At QCon San Francisco 2022, Frank Yu, senior engineering manager at Coinbase, presented Leveraging Determinism, which draws direct experiences and examples from building and running financial exchanges. This talk is part of the editorial track Building Modern Backends.
Yu began his talk by making two claims for deterministic logic:
-
If you have important logic - make it deterministic.
-
If you have deterministic logic - don’t be afraid to replay it anywhere(for efficiency and profit).
After a brief introduction to the history of the Coinbase derivative exchanges, Yu describes the work his team does for a trading exchange as "mission-critical code" that must:
-
Be correct. The order of magnitude of money involved versus the expected revenue that an exchange makes is massive.
-
Have consistent and predictable performance. For Coinbase specifically, that is to have a 99th percentile response time to stay comfortably under 1ms.
-
Remember everything for audibility. Regulations require that everything needs to be able to reproduce to the exact state for every millisecond for the last seven years.
In order to continue to add features and evolve the underlying system in a reasonable time while not introducing any critical bugs to the production system, Yu emphasizes that:
"We’ve got to make sure the core logic stays simple. We also avoid concurrency at all cost at our logic."
A system is deterministic if given the exact same set of inputs in the same order we get the exact same state and outputs. In practice, if we take all the requests sequenced into a log and apply determinism, we’ll effectively get replicated state and output events.
Since Coinbase operates at microsecond time scales, a really fast consensus algorithm was needed. Yu and his team were able to leverage Aeron Cluster to provide support for fault-tolerant services as replicated state machines based on the Raft consensus algorithm.
Input and output event disparity can lead to instability and scaling bottlenecks. A system’s input sizes and rates are often consistent and predictable. However, a system’s output sizes and rates are often hard unpredictable, and difficult to validate. Yu further explains this phenomenon with a direct example from the Coinbase system where one event can lead to multiple new events, risking running into the thundering herd problem and incurring very expensive data ingress and egress cost from their cloud provider.
Since deterministic systems offer consistent computation, generating the same output given the same input and system state, replicating systems and the original request should give the same output as if the output was sent from the previous node in the system. This offers a new school of thought - in a deterministic system, rather than replicating data, compute can also be replicated and achieve a more stable and predictable system.

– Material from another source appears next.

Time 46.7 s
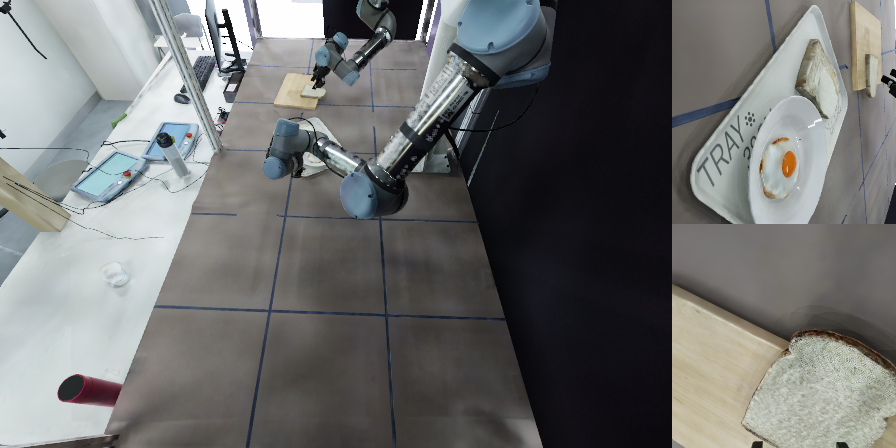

Yu closed his talk by summarizing what we should think about when building a system like this:
-
Replicate well-tested code or bugs will replicate too
-
No drift: old behavior must be respected when replaying inputs
-
Enable new behavior with a request to the monolith after deploy
-
Use a seed for deterministic pseudorandom outputs
-
Divide large chunks of work into stages
-
Everything should fit in-memory
-
You’d be surprised how much data fits in memory
-
You’d be surprised how much work fits on one CPU core
-
Keep your 99s and 99.9s down
-
Protect your monolith from chatty clients
Todd Montgomery had previously given a talk on Aeron Cluster at QCon New York 2018. And Martin Thompson had previously given a different talk on Cluster Consensus with Aeron at QCon London 2018.
Other talks on Building Modern Backends will be recorded and made available on InfoQ over the coming months.